昨晚的焰火晚会压轴环节是安薇娜给奉上的——她被打下来了。
“主人,应该是作为女仆的安薇娜照顾您才对吧……”
阳椅上的小女仆弱弱地说道,脸上满是沮丧,昨天浅浅越玩越疯,到最后整个奎尔丹纳斯岛就跟狂欢节似的,这让本来就怕生的幽灵女仆更加不敢接近地面,但又不敢离开海岛,于是只能变成乌鸦在天上盘旋,结果……结果我们竟然放起了烟火,这简直是灾难性的一刻,我至今还清楚地记着正在从尾巴里往外抖沙子的八云蓝被一个从天而降的大乌鸦砸进沙坑里的一幕,小幽灵是灵体,倒是没受什么伤,只是精神损伤比较严重,现在显得萎靡不振,八云蓝比她严重多了——
回头看了一眼,九条尾巴的狐狸女孩脑袋上顶着个硕大的粉红色ok绷,脖子还朝左偏着,正哆哆嗦嗦地摇晃自己的尾巴,脑袋偏是因为昨天晚上让安薇娜给砸偏了,晃尾巴则是在抖沙子。这头狐狸看上去不怎么喜欢沙滩,因为这里海风吹起的细沙总是会钻到她的绒毛下面,作为一个已经开始直立行走的犬科动物,这简直跟脚心被蚊子叮了一样闹心。

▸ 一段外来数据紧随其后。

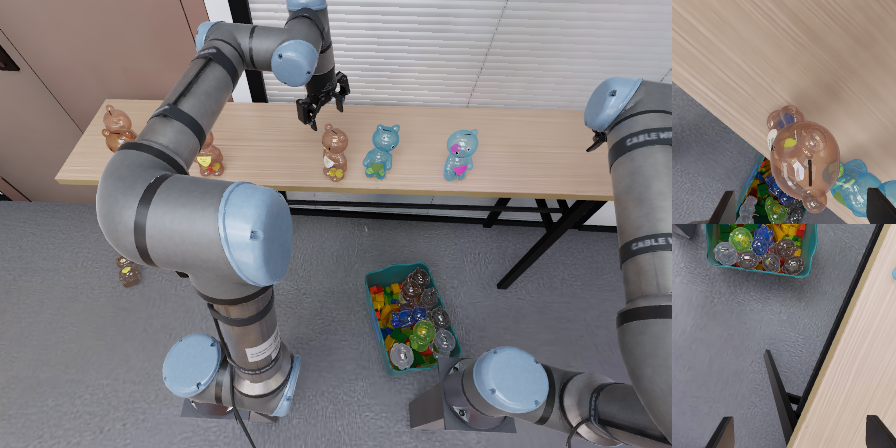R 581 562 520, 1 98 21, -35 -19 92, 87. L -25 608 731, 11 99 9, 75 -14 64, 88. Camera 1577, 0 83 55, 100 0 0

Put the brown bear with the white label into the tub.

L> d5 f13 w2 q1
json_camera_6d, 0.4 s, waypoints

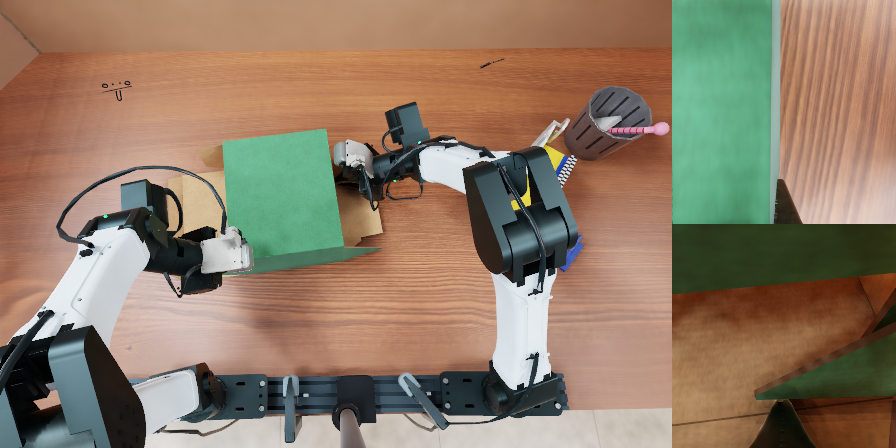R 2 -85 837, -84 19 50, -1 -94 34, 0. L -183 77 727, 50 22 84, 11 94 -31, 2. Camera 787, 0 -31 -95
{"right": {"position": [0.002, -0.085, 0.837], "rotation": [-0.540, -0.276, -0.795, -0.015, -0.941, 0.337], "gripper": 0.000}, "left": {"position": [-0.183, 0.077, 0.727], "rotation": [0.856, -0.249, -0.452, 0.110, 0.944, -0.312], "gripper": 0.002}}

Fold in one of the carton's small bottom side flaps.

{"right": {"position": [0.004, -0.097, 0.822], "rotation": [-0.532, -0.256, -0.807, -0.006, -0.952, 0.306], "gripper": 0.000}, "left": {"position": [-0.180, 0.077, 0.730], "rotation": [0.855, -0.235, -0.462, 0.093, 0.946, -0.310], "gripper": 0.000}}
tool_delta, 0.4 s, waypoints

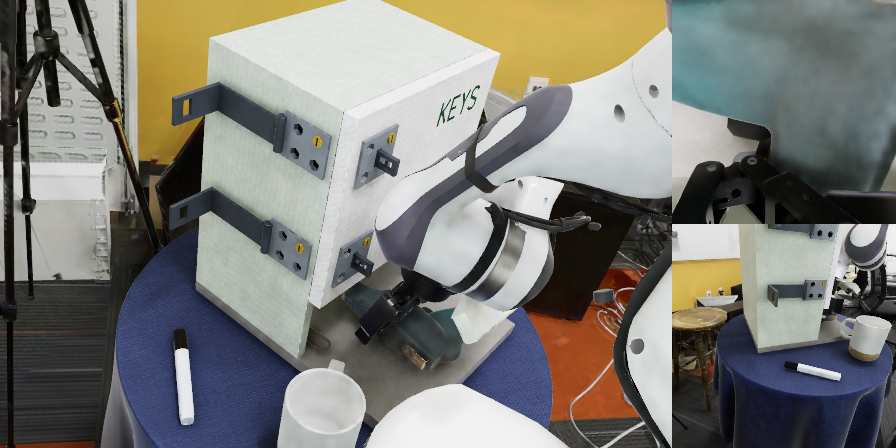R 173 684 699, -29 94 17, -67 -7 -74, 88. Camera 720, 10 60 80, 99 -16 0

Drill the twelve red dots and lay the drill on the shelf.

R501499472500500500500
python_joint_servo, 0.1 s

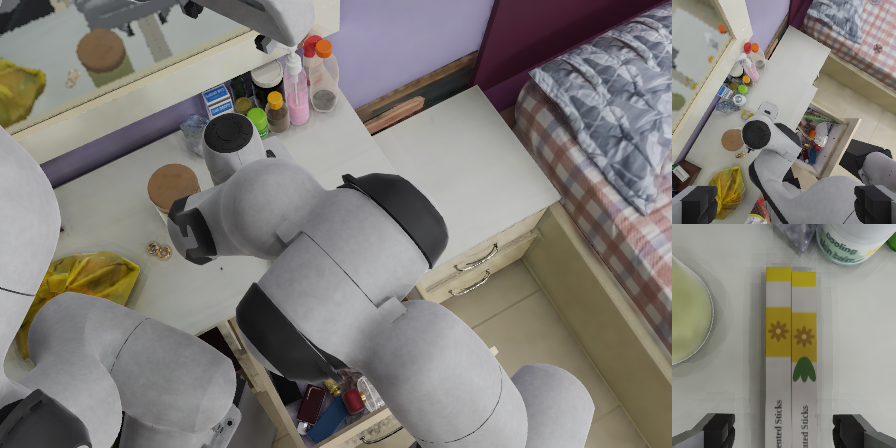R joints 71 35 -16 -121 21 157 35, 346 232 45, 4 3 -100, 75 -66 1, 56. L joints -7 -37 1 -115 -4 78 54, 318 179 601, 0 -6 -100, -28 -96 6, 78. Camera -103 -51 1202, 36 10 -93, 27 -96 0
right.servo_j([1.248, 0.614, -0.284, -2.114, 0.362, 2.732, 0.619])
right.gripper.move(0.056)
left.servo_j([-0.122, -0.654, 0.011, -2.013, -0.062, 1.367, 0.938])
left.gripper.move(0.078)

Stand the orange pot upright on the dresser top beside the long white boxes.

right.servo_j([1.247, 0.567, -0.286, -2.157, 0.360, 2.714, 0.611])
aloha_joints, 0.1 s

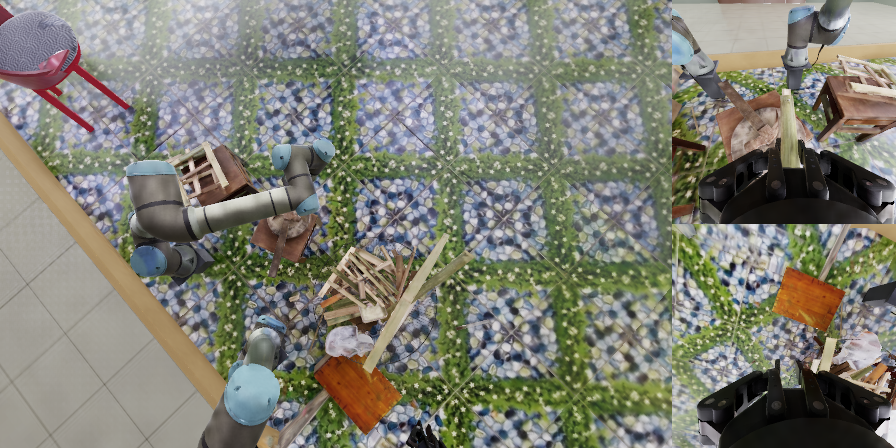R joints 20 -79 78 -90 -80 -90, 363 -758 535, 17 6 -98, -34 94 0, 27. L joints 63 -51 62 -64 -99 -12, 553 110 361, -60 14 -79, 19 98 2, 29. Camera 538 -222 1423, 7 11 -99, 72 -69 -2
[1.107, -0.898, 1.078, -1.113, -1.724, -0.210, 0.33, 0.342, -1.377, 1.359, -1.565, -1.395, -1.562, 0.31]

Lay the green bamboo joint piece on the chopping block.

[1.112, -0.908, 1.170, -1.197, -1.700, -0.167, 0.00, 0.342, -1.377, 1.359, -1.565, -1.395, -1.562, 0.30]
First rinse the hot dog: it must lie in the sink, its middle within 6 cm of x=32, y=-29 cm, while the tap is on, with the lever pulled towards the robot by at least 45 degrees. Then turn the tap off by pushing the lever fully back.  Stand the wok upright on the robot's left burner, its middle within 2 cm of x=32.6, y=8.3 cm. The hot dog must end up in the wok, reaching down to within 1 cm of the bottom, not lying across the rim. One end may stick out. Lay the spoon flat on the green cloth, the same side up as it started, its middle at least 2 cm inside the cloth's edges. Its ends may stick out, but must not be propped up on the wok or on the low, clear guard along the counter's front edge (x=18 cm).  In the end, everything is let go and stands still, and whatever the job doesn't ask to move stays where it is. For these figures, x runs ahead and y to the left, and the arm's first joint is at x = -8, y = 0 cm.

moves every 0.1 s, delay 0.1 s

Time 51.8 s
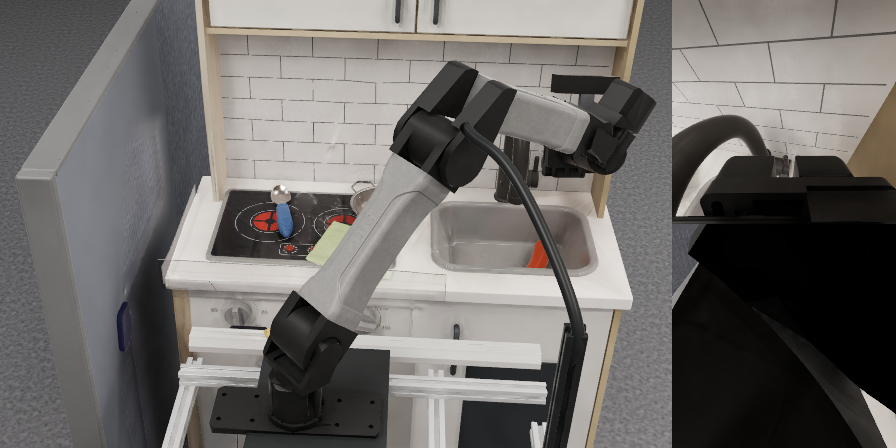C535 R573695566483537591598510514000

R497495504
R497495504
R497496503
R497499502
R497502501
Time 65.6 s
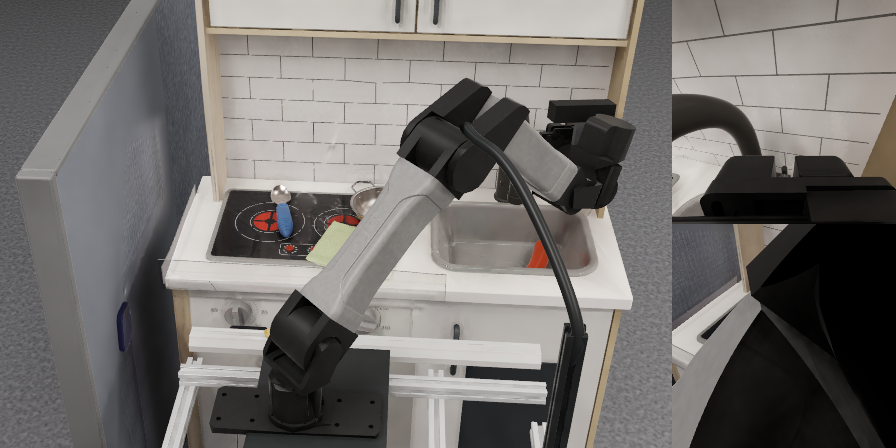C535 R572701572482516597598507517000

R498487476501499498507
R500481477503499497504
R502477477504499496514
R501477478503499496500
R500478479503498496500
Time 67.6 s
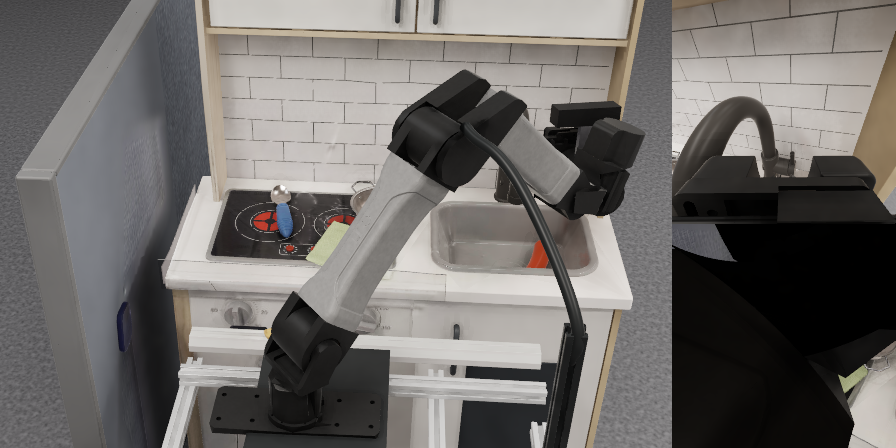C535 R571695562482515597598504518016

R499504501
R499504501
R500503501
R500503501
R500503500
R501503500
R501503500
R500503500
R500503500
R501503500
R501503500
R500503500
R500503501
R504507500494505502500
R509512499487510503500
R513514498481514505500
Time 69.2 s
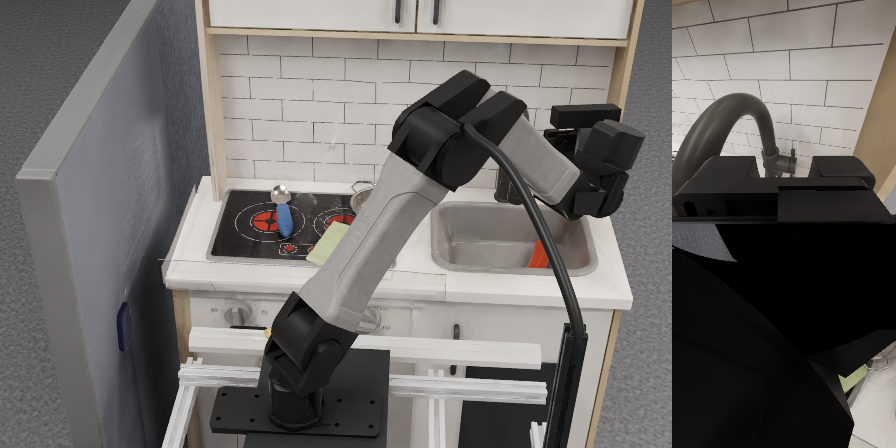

“主人,安薇娜是不是又让主人为难了?”幽灵女仆见我半晌不回话,忍不住小心翼翼问道,我敲了敲对方脑门:“你好好休息就够让我省心了,这次让你出来是散心的,平常家里所有的家务都是你做,应该放个假。当然,下次还是给你找个清静点的度假地方吧,看样子在这种环境下你还真休息不好。”
安薇娜开心地“嗯”了一声,继续软趴趴地在阳椅上数自己的头发,我则带着坏笑悄无声息地潜入到八云蓝身旁,伸手打算揉她耳朵一下:这头狐狸其实胆子很小,对耳朵突然袭击的话,尾巴上的毛就全炸起来了,特别好玩。
“请不要做这样没有风度的事情,陈俊大人,狐狸的六识是很敏锐的,”蓝的狐狸耳朵轻轻抖动了一下,然后翘起一条尾巴不轻不重地拍了拍我的腿,“另外,我现在听脚步声已经能判断出您在接近了,以后请不要开这样的玩笑,想摸耳朵的话,可以直接提出来……”
想了想:“是因为经常被人擦鞋才锻炼出这种技巧的?”
狐狸娘耳朵瞬间竖起,然后九条尾巴跟风火轮一样开始轮流抽我脚面,顿时尘土飞扬:这家伙竟然也如此大胆了吗?
当下我怒从心头起恶向胆边生,瞅准时机抓住正从眼前划过的一条尾巴就开始往下拔毛,蓝顿时“嗷”一嗓子翻身扑了上来,嘴里咕噜咕噜如同愤怒的小狗,然后一个人和一个狐狸狗就打成一团——原本应该是这样的。